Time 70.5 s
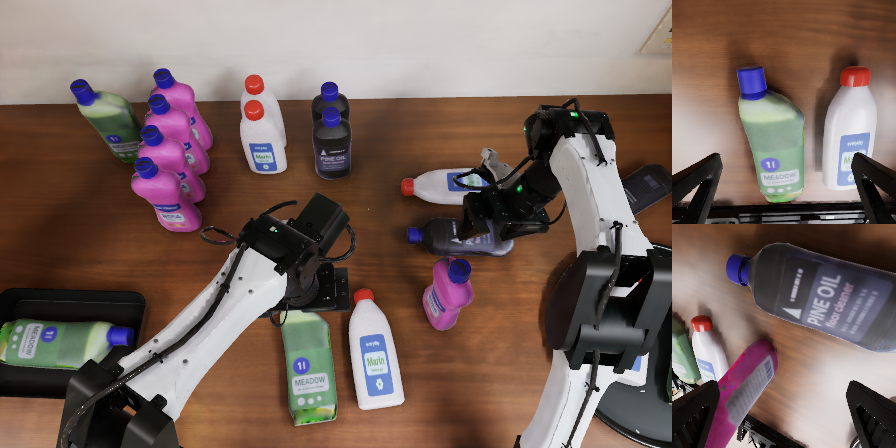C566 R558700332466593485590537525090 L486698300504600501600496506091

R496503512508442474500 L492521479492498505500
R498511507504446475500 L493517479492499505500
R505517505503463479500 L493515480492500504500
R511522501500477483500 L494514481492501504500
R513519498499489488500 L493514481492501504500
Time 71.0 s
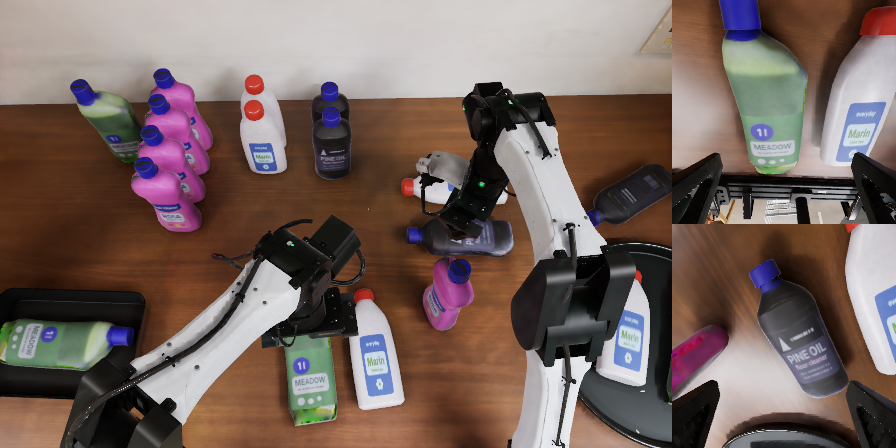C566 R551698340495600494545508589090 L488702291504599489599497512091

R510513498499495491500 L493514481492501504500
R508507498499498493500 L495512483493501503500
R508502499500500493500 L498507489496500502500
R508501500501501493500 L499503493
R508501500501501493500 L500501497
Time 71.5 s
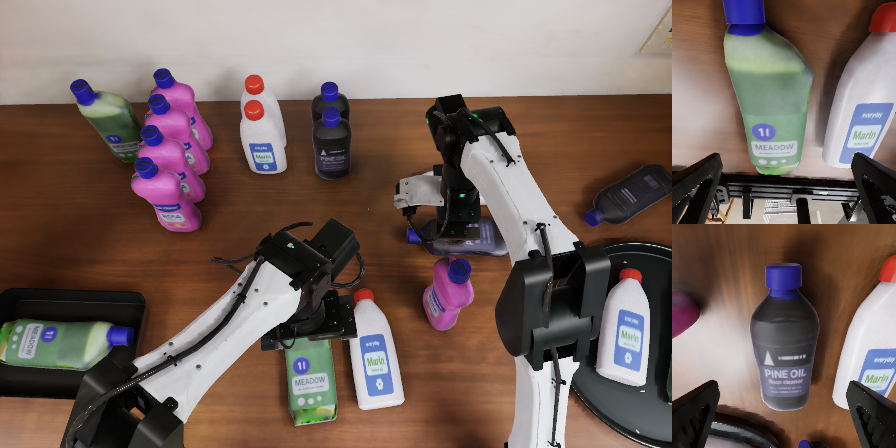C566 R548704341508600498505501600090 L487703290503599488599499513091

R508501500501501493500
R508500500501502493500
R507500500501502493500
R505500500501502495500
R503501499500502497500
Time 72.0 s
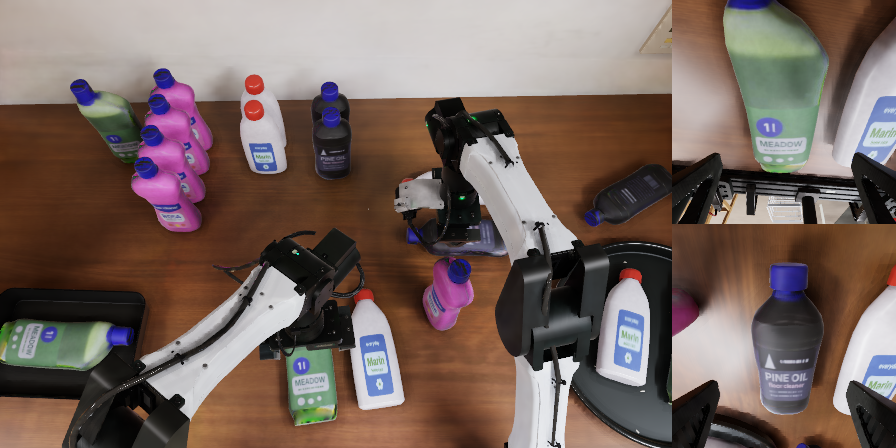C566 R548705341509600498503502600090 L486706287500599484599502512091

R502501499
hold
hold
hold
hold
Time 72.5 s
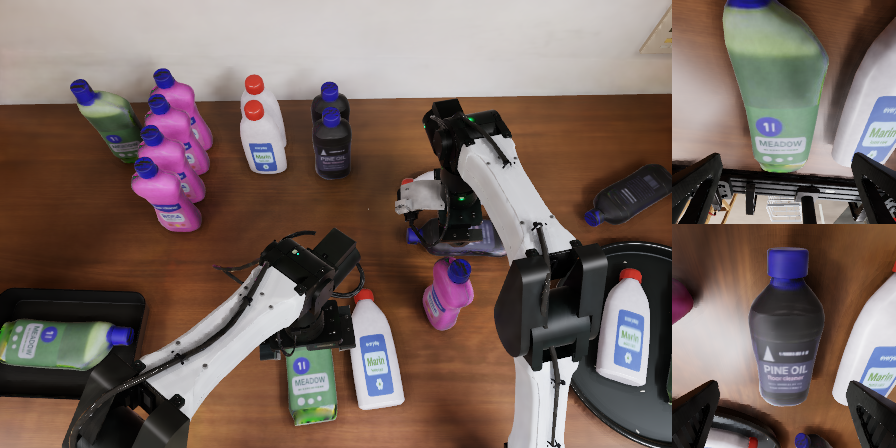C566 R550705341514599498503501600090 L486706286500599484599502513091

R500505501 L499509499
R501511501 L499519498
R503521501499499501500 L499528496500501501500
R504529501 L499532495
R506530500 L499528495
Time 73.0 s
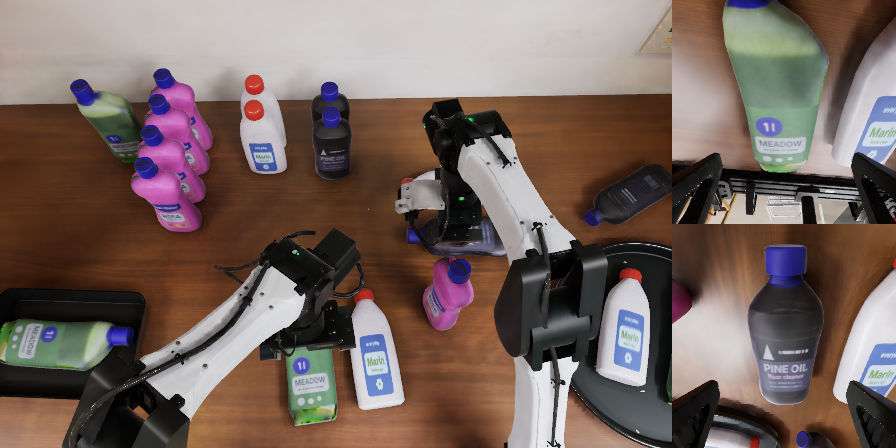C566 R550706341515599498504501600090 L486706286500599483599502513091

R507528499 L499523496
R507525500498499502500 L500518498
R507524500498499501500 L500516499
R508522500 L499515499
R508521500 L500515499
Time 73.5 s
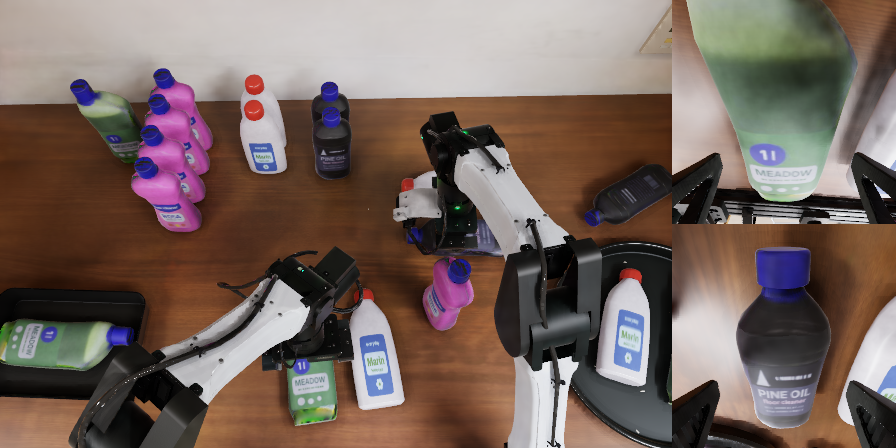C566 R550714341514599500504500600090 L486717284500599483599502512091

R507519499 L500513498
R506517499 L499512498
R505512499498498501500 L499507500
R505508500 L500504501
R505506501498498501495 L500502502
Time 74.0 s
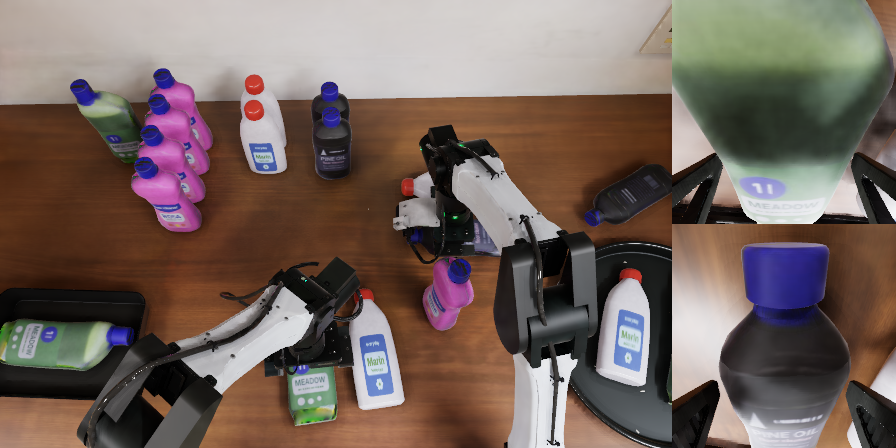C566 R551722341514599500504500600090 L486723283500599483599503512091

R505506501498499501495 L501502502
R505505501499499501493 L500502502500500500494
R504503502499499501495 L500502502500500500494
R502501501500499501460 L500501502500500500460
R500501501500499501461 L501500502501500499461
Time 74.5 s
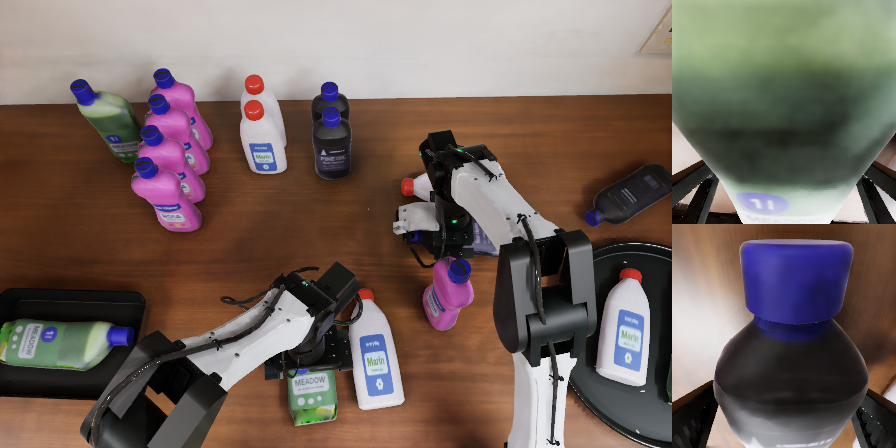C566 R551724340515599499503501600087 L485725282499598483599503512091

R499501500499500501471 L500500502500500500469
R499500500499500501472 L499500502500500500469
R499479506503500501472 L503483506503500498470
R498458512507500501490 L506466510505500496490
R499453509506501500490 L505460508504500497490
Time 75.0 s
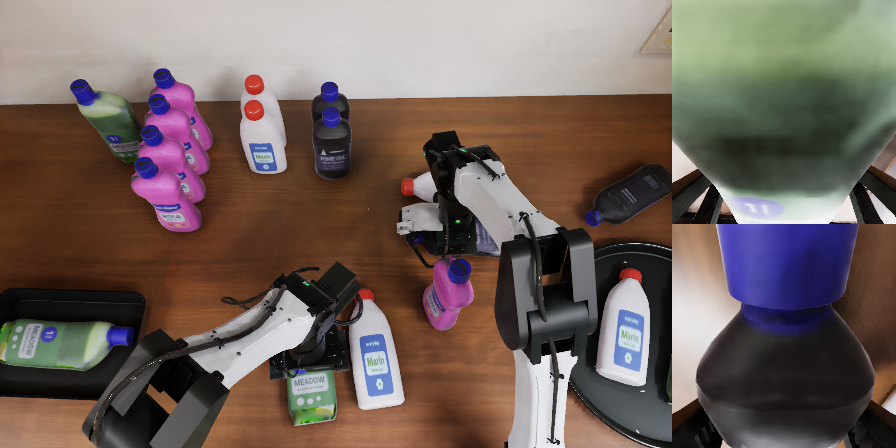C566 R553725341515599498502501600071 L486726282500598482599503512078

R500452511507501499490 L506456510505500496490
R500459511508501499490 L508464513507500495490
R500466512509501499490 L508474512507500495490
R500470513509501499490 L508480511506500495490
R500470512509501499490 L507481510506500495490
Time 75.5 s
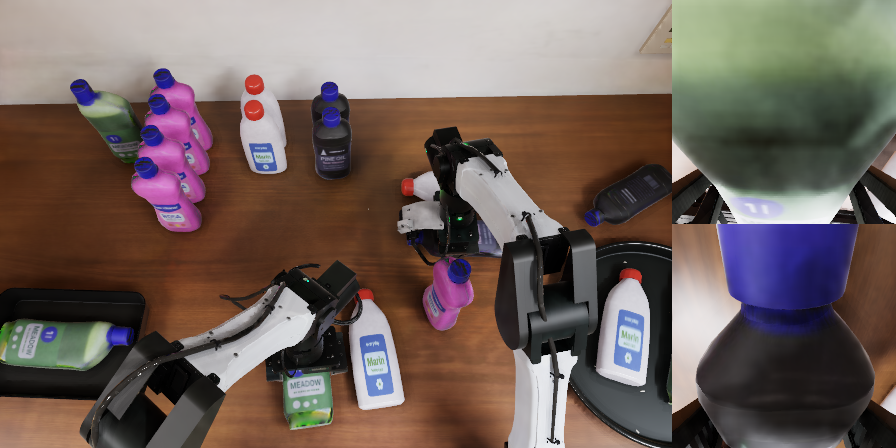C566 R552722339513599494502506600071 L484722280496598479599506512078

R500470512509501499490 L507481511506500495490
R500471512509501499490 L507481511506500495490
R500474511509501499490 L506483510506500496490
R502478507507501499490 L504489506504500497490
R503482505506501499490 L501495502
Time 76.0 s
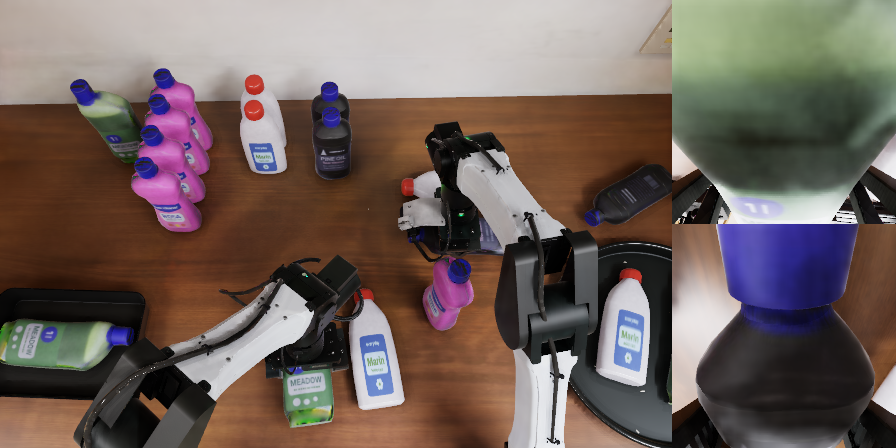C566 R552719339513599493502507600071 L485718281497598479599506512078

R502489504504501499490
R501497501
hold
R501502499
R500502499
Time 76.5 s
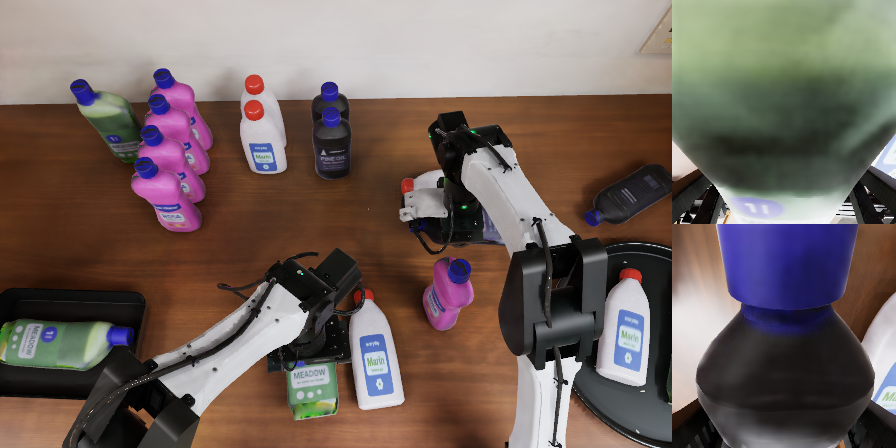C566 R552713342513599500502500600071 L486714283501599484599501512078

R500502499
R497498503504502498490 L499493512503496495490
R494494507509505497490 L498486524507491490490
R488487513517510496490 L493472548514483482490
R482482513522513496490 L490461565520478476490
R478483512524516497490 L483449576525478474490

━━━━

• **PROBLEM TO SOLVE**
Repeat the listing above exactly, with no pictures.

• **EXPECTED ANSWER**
Time 70.5 s
C566 R558700332466593485590537525090 L486698300504600501600496506091

R496503512508442474500 L492521479492498505500
R498511507504446475500 L493517479492499505500
R505517505503463479500 L493515480492500504500
R511522501500477483500 L494514481492501504500
R513519498499489488500 L493514481492501504500
Time 71.0 s
C566 R551698340495600494545508589090 L488702291504599489599497512091

R510513498499495491500 L493514481492501504500
R508507498499498493500 L495512483493501503500
R508502499500500493500 L498507489496500502500
R508501500501501493500 L499503493
R508501500501501493500 L500501497
Time 71.5 s
C566 R548704341508600498505501600090 L487703290503599488599499513091

R508501500501501493500
R508500500501502493500
R507500500501502493500
R505500500501502495500
R503501499500502497500
Time 72.0 s
C566 R548705341509600498503502600090 L486706287500599484599502512091

R502501499
hold
hold
hold
hold
Time 72.5 s
C566 R550705341514599498503501600090 L486706286500599484599502513091

R500505501 L499509499
R501511501 L499519498
R503521501499499501500 L499528496500501501500
R504529501 L499532495
R506530500 L499528495
Time 73.0 s
C566 R550706341515599498504501600090 L486706286500599483599502513091

R507528499 L499523496
R507525500498499502500 L500518498
R507524500498499501500 L500516499
R508522500 L499515499
R508521500 L500515499
Time 73.5 s
C566 R550714341514599500504500600090 L486717284500599483599502512091

R507519499 L500513498
R506517499 L499512498
R505512499498498501500 L499507500
R505508500 L500504501
R505506501498498501495 L500502502
Time 74.0 s
C566 R551722341514599500504500600090 L486723283500599483599503512091

R505506501498499501495 L501502502
R505505501499499501493 L500502502500500500494
R504503502499499501495 L500502502500500500494
R502501501500499501460 L500501502500500500460
R500501501500499501461 L501500502501500499461
Time 74.5 s
C566 R551724340515599499503501600087 L485725282499598483599503512091

R499501500499500501471 L500500502500500500469
R499500500499500501472 L499500502500500500469
R499479506503500501472 L503483506503500498470
R498458512507500501490 L506466510505500496490
R499453509506501500490 L505460508504500497490
Time 75.0 s
C566 R553725341515599498502501600071 L486726282500598482599503512078

R500452511507501499490 L506456510505500496490
R500459511508501499490 L508464513507500495490
R500466512509501499490 L508474512507500495490
R500470513509501499490 L508480511506500495490
R500470512509501499490 L507481510506500495490
Time 75.5 s
C566 R552722339513599494502506600071 L484722280496598479599506512078

R500470512509501499490 L507481511506500495490
R500471512509501499490 L507481511506500495490
R500474511509501499490 L506483510506500496490
R502478507507501499490 L504489506504500497490
R503482505506501499490 L501495502
Time 76.0 s
C566 R552719339513599493502507600071 L485718281497598479599506512078

R502489504504501499490
R501497501
hold
R501502499
R500502499
Time 76.5 s
C566 R552713342513599500502500600071 L486714283501599484599501512078

R500502499
R497498503504502498490 L499493512503496495490
R494494507509505497490 L498486524507491490490
R488487513517510496490 L493472548514483482490
R482482513522513496490 L490461565520478476490
R478483512524516497490 L483449576525478474490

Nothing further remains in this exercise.